Je lis un peu partout que mon Église part à vau-l’eau avec tous ses scandales, que la confiance est perdue ou du moins qu’elle mettra des années à revenir. Peut-être. Et j’en parle souvent ici pendant ce Carême parce que cela me touche profondément.

Ce que j’entends aujourd’hui autour de moi, c’est qu’au-delà des scandales, la parole se libère aussi sur ce qui, dans l’église, a touché des pratiquants ou non, à un moment de leur vie. Des souvenirs heureux de partages, de gestes qui aident, de paroles qui réconfortent et juste à côté, d’autres souvenirs, rudes ceux-là, de paroles absentes, de regards fuyants, de mépris. Et ces souvenirs-là, parce que liés à une église qu’ils croyaient aimante, font mal et souvent blessent à jamais.

Alors oui, il y a des gestes pour aimer, il y a des gestes à continuer, il y a des gestes à oser davantage.

Le bras qui soutient l’ami fatigué parce que ce maudit cancer le bouffe un peu plus chaque jour.
La main qui sert un café chaud parce que le printemps c’est dans trois jours mais que ça ne change absolument rien dans les rues.
Les doigts qui pointent vers du joli à regarder parce que t’as intérêt à lever la tête de ton nombril pour aimer un peu, un peu mieux.
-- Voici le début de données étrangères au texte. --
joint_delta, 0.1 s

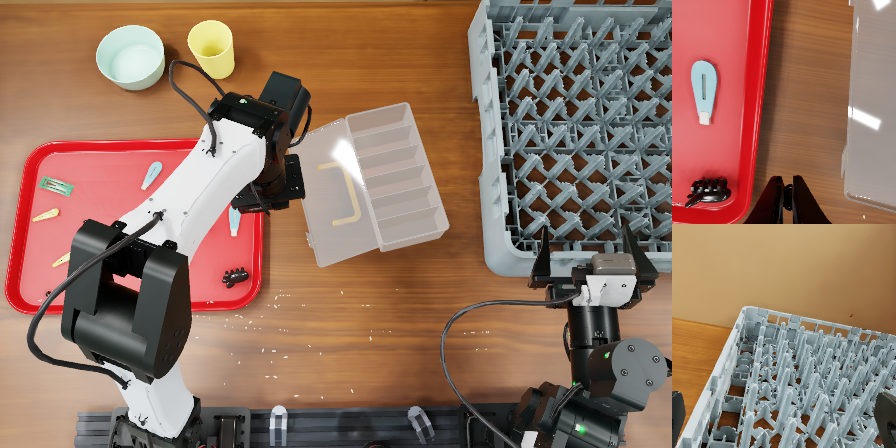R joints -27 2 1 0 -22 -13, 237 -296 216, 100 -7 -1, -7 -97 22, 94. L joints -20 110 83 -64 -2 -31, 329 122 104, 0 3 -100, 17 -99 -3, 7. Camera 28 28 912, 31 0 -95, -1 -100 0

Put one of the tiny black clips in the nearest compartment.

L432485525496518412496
Il y a des gestes à continuer.

Dans nos vies de croyants. Parce que c’est là que Dieu nous attend.
Et l’élève à encourager, et le collègue à écouter, et celui qui me casse les pieds à comprendre aussi, et les parents des communiants à accueillir même surtout s’ils ne mettent pas les pieds à l’église, et nos enfants à accompagner toujours, et nos couples à préserver d’un monde qui file souvent à l’envers et.
Et la liste ne s’arrête jamais parce qu’aimer comme Lui, c’est une volonté de chaque instant.

Comme ce mouvement de Joseph.
Ce sursaut, ce réveil.

On aura beau chercher des solutions, inscrire des changements, faire tous les discours de la terre – même si tout cela me semble nécessaire aujourd’hui et sera bénéfique j’en suis intimement convaincue – notre Église ici-bas, elle est d’abord faite de nos gestes d’amour, de nos gestes de fraternité, de nos gestes vers l’autre.

Jour 12. Que ce Carême nous rappelle que notre chemin de conversion c’est d’abord se mettre à l’écoute de ce qu’Il nous dit.
Se réveiller, peut-être simplement pour mieux L’entendre.
Se réveiller, peut-être pour oser aimer comme Lui, vraiment.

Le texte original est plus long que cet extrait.